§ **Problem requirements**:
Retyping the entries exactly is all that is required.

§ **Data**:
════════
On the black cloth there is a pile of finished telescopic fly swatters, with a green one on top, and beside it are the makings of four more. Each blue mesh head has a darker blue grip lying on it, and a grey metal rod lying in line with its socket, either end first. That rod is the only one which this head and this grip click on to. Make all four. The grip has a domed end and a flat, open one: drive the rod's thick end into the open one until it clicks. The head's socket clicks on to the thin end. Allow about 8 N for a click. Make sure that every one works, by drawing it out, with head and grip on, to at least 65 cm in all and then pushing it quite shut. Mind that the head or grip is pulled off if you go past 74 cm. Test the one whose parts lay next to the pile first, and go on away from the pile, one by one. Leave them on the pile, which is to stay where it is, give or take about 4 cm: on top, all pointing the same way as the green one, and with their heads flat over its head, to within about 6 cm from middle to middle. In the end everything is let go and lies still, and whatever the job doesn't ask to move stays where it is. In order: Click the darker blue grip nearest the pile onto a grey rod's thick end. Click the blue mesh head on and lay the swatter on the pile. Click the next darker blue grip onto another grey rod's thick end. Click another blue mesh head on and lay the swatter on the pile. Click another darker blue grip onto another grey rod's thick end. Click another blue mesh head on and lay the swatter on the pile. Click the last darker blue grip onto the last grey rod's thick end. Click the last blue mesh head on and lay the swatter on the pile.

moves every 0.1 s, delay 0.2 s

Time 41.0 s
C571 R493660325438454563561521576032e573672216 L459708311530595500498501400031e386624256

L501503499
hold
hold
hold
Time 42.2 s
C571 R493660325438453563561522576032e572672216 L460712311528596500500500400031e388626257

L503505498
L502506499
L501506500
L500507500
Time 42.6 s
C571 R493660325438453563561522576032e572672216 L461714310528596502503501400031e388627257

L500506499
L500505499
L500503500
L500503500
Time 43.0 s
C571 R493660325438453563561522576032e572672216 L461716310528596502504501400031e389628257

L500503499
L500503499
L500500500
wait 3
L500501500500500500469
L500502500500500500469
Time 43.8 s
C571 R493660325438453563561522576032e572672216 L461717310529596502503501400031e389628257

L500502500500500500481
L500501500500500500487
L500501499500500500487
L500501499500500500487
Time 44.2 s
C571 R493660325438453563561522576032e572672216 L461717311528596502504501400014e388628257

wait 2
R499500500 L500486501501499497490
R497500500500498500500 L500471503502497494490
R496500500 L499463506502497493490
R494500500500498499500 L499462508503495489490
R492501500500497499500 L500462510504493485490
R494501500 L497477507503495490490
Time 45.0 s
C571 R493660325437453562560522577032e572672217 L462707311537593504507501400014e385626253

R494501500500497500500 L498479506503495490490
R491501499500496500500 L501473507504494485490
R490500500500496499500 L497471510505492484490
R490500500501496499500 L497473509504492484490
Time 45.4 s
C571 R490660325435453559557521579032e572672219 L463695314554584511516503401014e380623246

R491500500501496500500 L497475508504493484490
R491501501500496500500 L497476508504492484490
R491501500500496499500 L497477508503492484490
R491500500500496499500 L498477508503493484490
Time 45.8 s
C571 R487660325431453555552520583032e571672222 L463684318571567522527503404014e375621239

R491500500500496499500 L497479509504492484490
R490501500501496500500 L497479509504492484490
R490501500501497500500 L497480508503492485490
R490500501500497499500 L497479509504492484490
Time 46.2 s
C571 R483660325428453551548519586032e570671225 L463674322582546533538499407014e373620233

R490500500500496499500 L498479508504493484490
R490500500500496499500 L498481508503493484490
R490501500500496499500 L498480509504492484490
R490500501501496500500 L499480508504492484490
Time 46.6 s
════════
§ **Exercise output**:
On the black cloth there is a pile of finished telescopic fly swatters, with a green one on top, and beside it are the makings of four more. Each blue mesh head has a darker blue grip lying on it, and a grey metal rod lying in line with its socket, either end first. That rod is the only one which this head and this grip click on to. Make all four. The grip has a domed end and a flat, open one: drive the rod's thick end into the open one until it clicks. The head's socket clicks on to the thin end. Allow about 8 N for a click. Make sure that every one works, by drawing it out, with head and grip on, to at least 65 cm in all and then pushing it quite shut. Mind that the head or grip is pulled off if you go past 74 cm. Test the one whose parts lay next to the pile first, and go on away from the pile, one by one. Leave them on the pile, which is to stay where it is, give or take about 4 cm: on top, all pointing the same way as the green one, and with their heads flat over its head, to within about 6 cm from middle to middle. In the end everything is let go and lies still, and whatever the job doesn't ask to move stays where it is. In order: Click the darker blue grip nearest the pile onto a grey rod's thick end. Click the blue mesh head on and lay the swatter on the pile. Click the next darker blue grip onto another grey rod's thick end. Click another blue mesh head on and lay the swatter on the pile. Click another darker blue grip onto another grey rod's thick end. Click another blue mesh head on and lay the swatter on the pile. Click the last darker blue grip onto the last grey rod's thick end. Click the last blue mesh head on and lay the swatter on the pile.

moves every 0.1 s, delay 0.2 s

Time 41.0 s
C571 R493660325438454563561521576032e573672216 L459708311530595500498501400031e386624256

L501503499
hold
hold
hold
Time 42.2 s
C571 R493660325438453563561522576032e572672216 L460712311528596500500500400031e388626257

L503505498
L502506499
L501506500
L500507500
Time 42.6 s
C571 R493660325438453563561522576032e572672216 L461714310528596502503501400031e388627257

L500506499
L500505499
L500503500
L500503500
Time 43.0 s
C571 R493660325438453563561522576032e572672216 L461716310528596502504501400031e389628257

L500503499
L500503499
L500500500
wait 3
L500501500500500500469
L500502500500500500469
Time 43.8 s
C571 R493660325438453563561522576032e572672216 L461717310529596502503501400031e389628257

L500502500500500500481
L500501500500500500487
L500501499500500500487
L500501499500500500487
Time 44.2 s
C571 R493660325438453563561522576032e572672216 L461717311528596502504501400014e388628257

wait 2
R499500500 L500486501501499497490
R497500500500498500500 L500471503502497494490
R496500500 L499463506502497493490
R494500500500498499500 L499462508503495489490
R492501500500497499500 L500462510504493485490
R494501500 L497477507503495490490
Time 45.0 s
C571 R493660325437453562560522577032e572672217 L462707311537593504507501400014e385626253

R494501500500497500500 L498479506503495490490
R491501499500496500500 L501473507504494485490
R490500500500496499500 L497471510505492484490
R490500500501496499500 L497473509504492484490
Time 45.4 s
C571 R490660325435453559557521579032e572672219 L463695314554584511516503401014e380623246

R491500500501496500500 L497475508504493484490
R491501501500496500500 L497476508504492484490
R491501500500496499500 L497477508503492484490
R491500500500496499500 L498477508503493484490
Time 45.8 s
C571 R487660325431453555552520583032e571672222 L463684318571567522527503404014e375621239

R491500500500496499500 L497479509504492484490
R490501500501496500500 L497479509504492484490
R490501500501497500500 L497480508503492485490
R490500501500497499500 L497479509504492484490
Time 46.2 s
C571 R483660325428453551548519586032e570671225 L463674322582546533538499407014e373620233

R490500500500496499500 L498479508504493484490
R490500500500496499500 L498481508503493484490
R490501500500496499500 L498480509504492484490
R490500501501496500500 L499480508504492484490
Time 46.6 s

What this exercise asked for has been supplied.